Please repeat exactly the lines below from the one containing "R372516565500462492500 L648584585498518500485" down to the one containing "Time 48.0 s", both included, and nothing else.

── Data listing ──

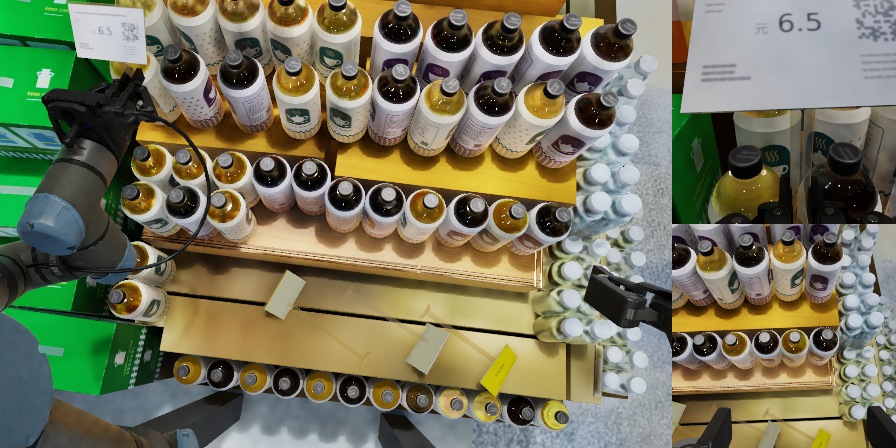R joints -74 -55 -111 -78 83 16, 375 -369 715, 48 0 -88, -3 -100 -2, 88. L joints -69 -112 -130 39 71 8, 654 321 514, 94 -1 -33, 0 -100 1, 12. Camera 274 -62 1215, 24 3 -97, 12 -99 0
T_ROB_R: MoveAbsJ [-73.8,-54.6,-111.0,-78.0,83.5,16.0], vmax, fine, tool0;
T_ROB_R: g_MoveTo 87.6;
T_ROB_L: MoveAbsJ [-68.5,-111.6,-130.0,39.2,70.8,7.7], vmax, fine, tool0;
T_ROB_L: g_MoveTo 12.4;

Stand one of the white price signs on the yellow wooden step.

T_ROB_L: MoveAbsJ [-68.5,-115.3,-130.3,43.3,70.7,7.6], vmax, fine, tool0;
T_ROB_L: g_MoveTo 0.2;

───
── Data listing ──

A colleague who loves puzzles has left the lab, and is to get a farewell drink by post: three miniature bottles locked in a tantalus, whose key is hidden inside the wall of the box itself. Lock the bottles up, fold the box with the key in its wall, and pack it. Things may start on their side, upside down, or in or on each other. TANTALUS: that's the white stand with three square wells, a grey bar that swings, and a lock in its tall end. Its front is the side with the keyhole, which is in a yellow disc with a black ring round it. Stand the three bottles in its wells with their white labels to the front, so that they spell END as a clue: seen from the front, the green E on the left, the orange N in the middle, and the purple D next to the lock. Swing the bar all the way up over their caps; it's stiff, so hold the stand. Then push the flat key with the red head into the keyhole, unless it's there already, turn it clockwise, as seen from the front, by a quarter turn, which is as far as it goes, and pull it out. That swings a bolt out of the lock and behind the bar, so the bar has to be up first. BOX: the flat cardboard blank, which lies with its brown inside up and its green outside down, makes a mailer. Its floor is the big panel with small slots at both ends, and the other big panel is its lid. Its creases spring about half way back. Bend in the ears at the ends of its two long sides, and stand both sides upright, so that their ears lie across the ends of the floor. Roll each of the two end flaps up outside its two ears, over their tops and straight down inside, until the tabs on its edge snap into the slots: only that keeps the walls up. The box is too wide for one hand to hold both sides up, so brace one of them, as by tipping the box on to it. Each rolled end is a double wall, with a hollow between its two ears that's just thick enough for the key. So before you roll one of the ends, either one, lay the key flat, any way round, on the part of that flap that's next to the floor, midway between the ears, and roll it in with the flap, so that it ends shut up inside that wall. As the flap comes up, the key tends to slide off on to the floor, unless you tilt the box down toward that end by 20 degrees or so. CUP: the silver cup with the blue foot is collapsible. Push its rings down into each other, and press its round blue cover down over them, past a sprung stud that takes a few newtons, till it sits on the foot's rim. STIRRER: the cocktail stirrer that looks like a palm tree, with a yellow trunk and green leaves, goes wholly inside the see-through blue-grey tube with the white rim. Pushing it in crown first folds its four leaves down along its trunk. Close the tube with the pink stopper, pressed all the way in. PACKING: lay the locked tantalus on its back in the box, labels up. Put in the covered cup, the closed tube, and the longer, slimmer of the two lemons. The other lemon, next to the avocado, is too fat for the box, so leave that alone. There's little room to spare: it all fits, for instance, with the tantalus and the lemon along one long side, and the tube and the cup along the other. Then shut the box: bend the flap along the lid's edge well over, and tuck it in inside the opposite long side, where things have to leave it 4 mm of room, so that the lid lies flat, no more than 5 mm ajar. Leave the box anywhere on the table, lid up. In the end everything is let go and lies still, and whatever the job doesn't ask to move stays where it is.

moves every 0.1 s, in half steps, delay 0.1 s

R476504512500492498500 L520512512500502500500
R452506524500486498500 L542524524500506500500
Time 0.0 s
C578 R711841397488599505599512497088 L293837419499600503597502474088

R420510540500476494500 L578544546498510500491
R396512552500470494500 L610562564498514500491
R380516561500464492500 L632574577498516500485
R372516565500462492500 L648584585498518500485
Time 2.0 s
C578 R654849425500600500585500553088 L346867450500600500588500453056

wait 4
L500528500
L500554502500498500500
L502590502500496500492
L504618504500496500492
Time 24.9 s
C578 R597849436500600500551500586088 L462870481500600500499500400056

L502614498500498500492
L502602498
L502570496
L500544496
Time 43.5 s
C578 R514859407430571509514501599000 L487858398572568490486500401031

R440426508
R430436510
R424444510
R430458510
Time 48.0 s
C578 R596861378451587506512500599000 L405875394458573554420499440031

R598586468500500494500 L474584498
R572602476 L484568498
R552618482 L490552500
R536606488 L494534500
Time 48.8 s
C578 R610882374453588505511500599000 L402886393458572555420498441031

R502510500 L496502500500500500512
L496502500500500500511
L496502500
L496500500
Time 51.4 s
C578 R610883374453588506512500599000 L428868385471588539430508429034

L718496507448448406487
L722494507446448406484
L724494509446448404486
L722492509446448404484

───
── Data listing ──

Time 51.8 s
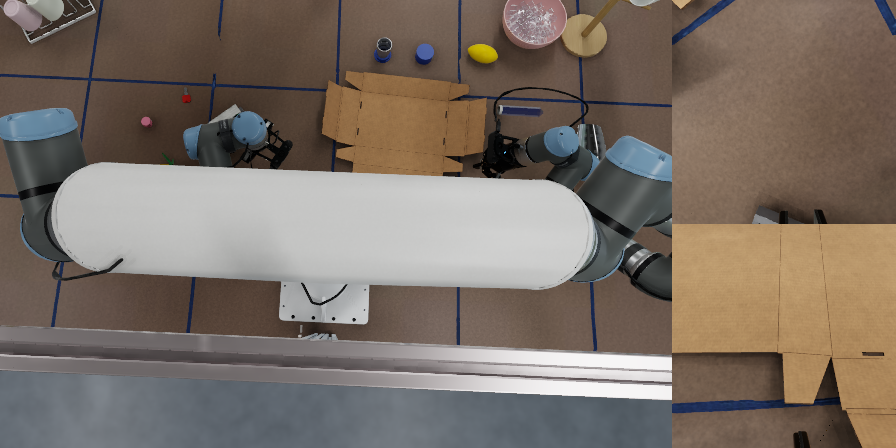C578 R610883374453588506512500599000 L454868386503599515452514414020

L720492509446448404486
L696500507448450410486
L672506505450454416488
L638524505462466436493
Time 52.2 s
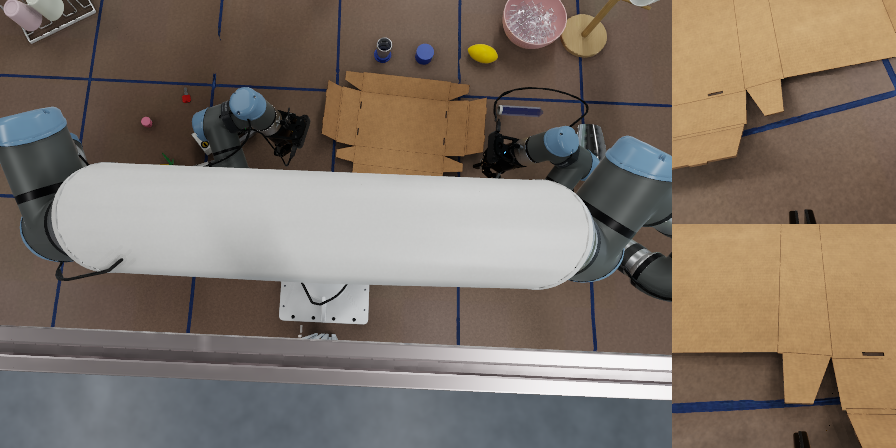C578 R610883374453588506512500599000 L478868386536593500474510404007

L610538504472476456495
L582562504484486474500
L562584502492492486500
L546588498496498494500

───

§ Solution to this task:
R372516565500462492500 L648584585498518500485
Time 2.0 s
C578 R654849425500600500585500553088 L346867450500600500588500453056

wait 4
L500528500
L500554502500498500500
L502590502500496500492
L504618504500496500492
Time 24.9 s
C578 R597849436500600500551500586088 L462870481500600500499500400056

L502614498500498500492
L502602498
L502570496
L500544496
Time 43.5 s
C578 R514859407430571509514501599000 L487858398572568490486500401031

R440426508
R430436510
R424444510
R430458510
Time 48.0 s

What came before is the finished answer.